The positive results for FTO and MC4R come as no surprise as we have previously reported their association with the Centers for Disease Control and Prevention–defined 95th percentile of BMI, i.e., obesity, in our pediatric cohort, but limited to ages 2–18 years old (8,16). In this study, where we utilized BMI z-score on all children 0–18 years old, it is satisfying that they continue to show association at a similar magnitude.
One of the more notable results is the positive association with INSIG2. This association with pediatric BMI, albeit at just the nominal level, will further add to the debate on the relevance of INSIG2 in BMI determination.
For the loci we did not observe any evidence for association for at all may be due to power issues, but could also indicate that they have a less pronounced role in a pediatric setting. Indeed, many of the newly uncovered genes have been implicated in neurological functions, genes which may be more important in BMI determination in adults rather than in children, where other more direct metabolic genes could play a more important role.
Finally, we investigated the 15 significant SNPs further by testing for association between BMI z-score and the genotype score by summing the number of BMI increasing alleles across all these SNPs. The resulting P value for the genotype score was 2.53 × 10−16 (Figure 1). The genotype score explains 1.12% of the total variation for BMI z-score. We also tested pair-wise interactions between the 15 significant SNPs, but none of the interaction effects were significant (Supplementary Table S2), suggesting that these 15 SNPs act additively on the pediatric BMI z-score. As such, we did observe a cumulative effect but not as striking as reported by the GIANT consortium in their adult cohorts (14).

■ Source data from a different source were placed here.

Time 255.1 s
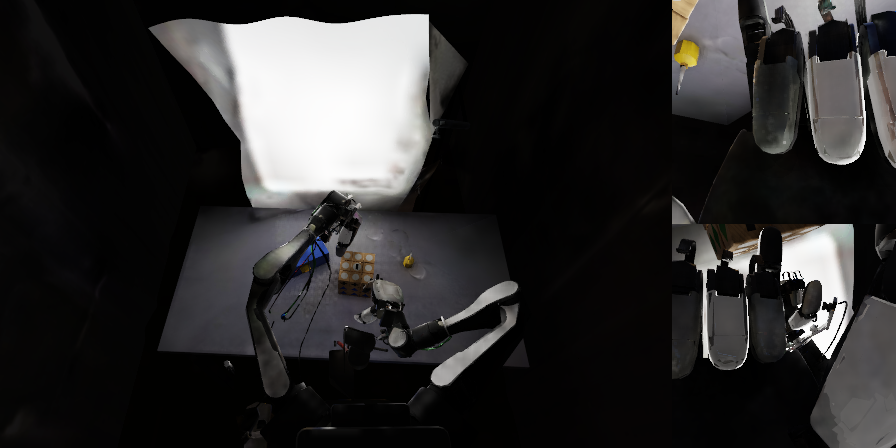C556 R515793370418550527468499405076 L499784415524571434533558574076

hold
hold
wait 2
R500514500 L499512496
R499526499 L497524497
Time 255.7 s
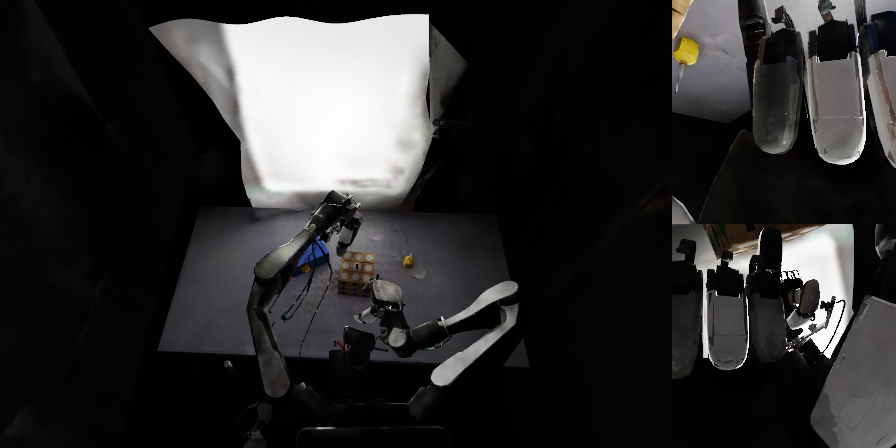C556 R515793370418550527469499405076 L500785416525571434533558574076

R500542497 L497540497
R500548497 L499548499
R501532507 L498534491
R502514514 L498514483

From this analysis, it is clear that a number of loci previously reported from GWA analyses of adult BMI and/or obesity also play a role in our phenotype of interest. Although these recently discovered loci unveil several new biomolecular pathways not previously associated with obesity, it is important to note that these well-established genetic associations with obesity explain very little of the genetic risk for this pediatric phenotype, suggesting the existence of additional loci whose number and effect size remain unknown. Once our GWA study is complete, we will have the opportunity to look for other variants in the genome that are associated with BMI in childhood.